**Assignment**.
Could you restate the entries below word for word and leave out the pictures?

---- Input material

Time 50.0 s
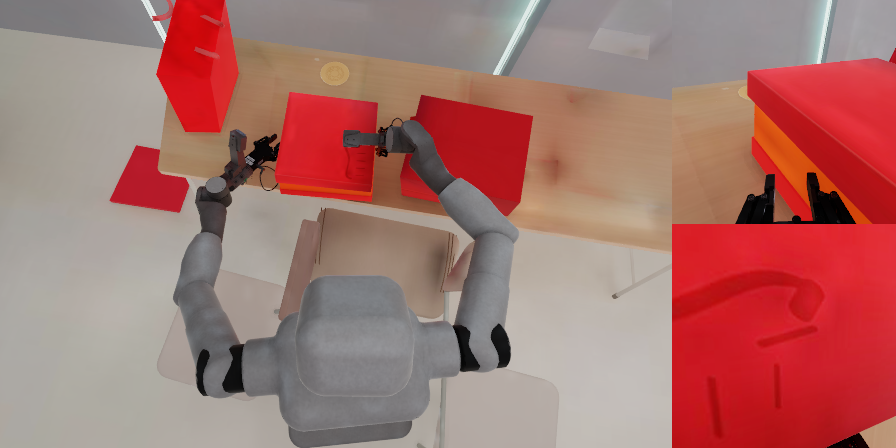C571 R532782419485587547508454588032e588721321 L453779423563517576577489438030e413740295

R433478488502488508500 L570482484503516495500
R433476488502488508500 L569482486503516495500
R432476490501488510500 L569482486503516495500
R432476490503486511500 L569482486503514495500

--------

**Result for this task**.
Time 50.0 s
C571 R532782419485587547508454588032e588721321 L453779423563517576577489438030e413740295

R433478488502488508500 L570482484503516495500
R433476488502488508500 L569482486503516495500
R432476490501488510500 L569482486503516495500
R432476490503486511500 L569482486503514495500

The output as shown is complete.